ある程度できた所で読み直してたら、久しぶりの五条先生との会話とか、有栖ちゃんを少々弱しくし過ぎたかとか気になってしまって。
結果、なんか色々修正している間に当初予定していた倍くらいの文字数になってました。
あと今回、書いた台本形式のシーンに関して。
私、前々からじゅじゅさんぽ的な小話を書いてみたいとは思っていたんですが、本編と同じような文章を書こうとしたら、文字数もかさむし時間もかかるしで、結局書けずにいたんですよね。
ただ2年生編に入ったらオーディオドラマで出たようなじゅっぽんグランプリとかじゅじゅトラクイズとかやってみたいとも思っていたので、今回試験的に台本形式で書いてみました。
とはいえ台本形式って好みが分かれそうですし、この辺り、もしあまり評判が良くないようでしたら考え直そうかと思っていますので、ご意見頂けましたら幸いです。
もし好評なようでしたら、タグに台本形式でも追加して、小話が思いついたら今後も書いていこうかと。
-追記-
じゅじゅさんぽ部分に関して。投稿して1日程様子を見た所、お楽しみ頂けた方が多かったようなので、今後も思いついた話があれば同じように台本形式で書いていきたいと思います。

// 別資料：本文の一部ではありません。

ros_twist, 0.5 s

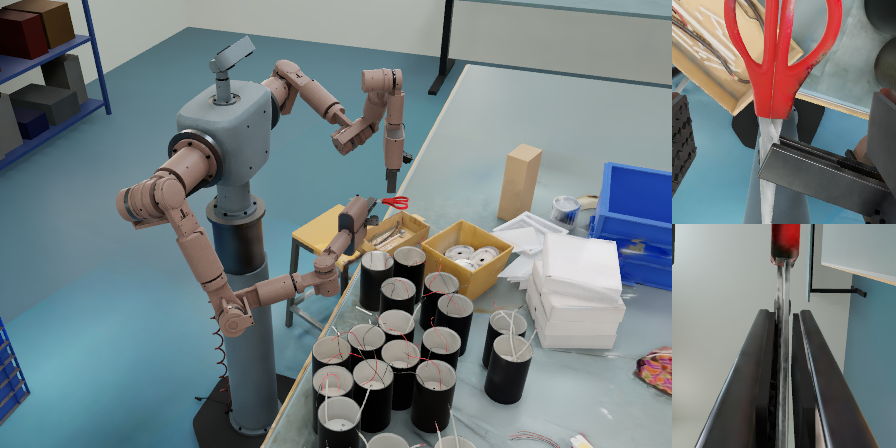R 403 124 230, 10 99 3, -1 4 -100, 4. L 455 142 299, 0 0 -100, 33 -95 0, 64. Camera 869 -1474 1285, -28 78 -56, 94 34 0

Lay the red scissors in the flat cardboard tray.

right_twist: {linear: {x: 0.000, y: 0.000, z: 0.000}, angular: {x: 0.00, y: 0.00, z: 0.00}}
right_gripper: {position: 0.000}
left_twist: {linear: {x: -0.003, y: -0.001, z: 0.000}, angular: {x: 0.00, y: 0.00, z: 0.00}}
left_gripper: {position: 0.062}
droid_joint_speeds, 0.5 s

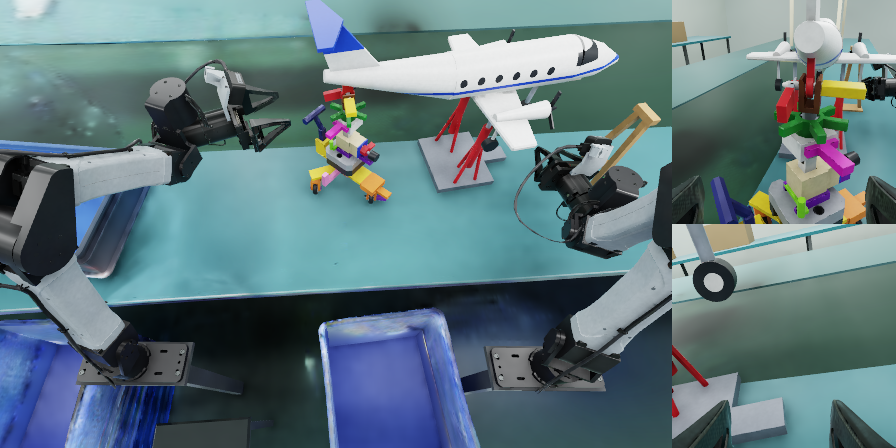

ただ、台本形式タグを追加するかという点に関してはやはり止めておこうかと。
台本形式と言っても本編とは関係ない部分の小話であり、読者の方々の中には「台本形式」という単語で除外設定をしている方も居るということで、それらを鑑みた結果、タグの追加は見送る事にしました。
様々な為になるご意見を頂けたこと、読者の方々には心より御礼申し上げます。